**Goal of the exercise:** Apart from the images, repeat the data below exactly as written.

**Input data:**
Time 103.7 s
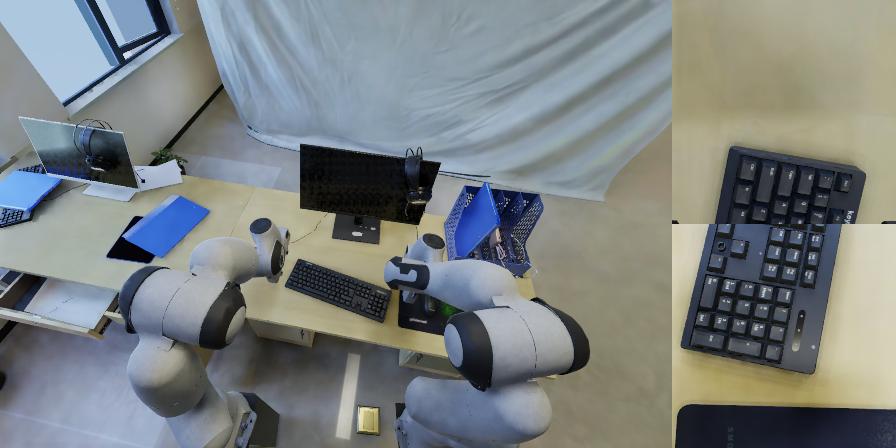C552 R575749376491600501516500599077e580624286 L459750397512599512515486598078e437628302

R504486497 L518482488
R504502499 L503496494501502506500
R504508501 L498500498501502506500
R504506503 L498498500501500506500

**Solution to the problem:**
Time 103.7 s
C552 R575749376491600501516500599077e580624286 L459750397512599512515486598078e437628302

R504486497 L518482488
R504502499 L503496494501502506500
R504508501 L498500498501502506500
R504506503 L498498500501500506500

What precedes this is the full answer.